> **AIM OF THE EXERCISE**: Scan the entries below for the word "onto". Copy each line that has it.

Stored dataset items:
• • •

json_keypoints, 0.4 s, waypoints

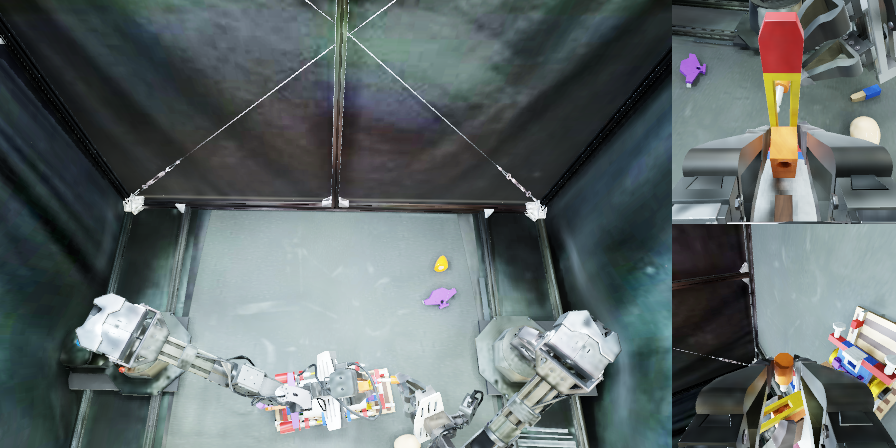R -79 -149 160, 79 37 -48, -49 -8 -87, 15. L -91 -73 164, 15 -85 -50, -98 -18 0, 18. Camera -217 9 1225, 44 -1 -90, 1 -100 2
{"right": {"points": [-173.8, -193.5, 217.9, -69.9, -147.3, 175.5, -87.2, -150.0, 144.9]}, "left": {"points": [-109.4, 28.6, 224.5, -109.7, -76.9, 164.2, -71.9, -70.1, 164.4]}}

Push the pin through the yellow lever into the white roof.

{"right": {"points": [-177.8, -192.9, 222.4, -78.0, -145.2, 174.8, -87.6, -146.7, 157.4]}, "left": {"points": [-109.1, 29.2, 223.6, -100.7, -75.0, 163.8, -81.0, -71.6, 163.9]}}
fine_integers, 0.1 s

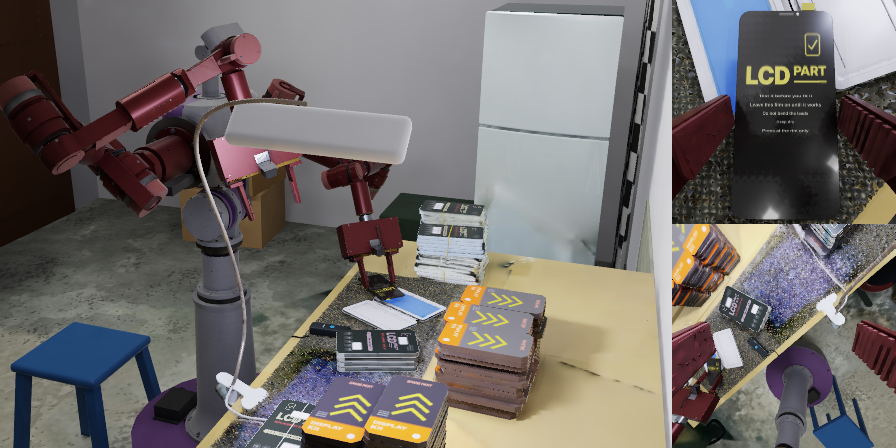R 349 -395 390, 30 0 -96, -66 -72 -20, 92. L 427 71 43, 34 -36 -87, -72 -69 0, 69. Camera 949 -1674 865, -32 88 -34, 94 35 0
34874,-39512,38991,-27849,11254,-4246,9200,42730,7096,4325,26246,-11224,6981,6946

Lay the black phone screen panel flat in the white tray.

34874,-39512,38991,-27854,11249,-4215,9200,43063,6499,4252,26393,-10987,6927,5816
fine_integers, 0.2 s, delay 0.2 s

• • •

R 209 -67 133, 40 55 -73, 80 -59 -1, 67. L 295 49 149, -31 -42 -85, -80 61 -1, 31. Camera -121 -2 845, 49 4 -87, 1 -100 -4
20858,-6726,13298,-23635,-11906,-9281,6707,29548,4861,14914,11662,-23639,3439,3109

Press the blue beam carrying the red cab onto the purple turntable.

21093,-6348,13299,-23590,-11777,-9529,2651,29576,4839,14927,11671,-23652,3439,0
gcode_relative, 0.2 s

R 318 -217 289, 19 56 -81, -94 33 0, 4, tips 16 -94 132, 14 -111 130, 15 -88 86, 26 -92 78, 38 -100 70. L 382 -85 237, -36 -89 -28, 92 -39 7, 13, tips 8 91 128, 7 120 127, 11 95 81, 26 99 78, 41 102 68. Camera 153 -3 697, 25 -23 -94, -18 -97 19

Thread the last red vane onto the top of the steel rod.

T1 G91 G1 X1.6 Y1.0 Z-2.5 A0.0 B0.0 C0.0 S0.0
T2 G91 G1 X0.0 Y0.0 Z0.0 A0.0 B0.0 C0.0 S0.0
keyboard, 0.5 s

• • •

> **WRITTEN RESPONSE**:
Press the blue beam carrying the red cab onto the purple turntable.
Thread the last red vane onto the top of the steel rod.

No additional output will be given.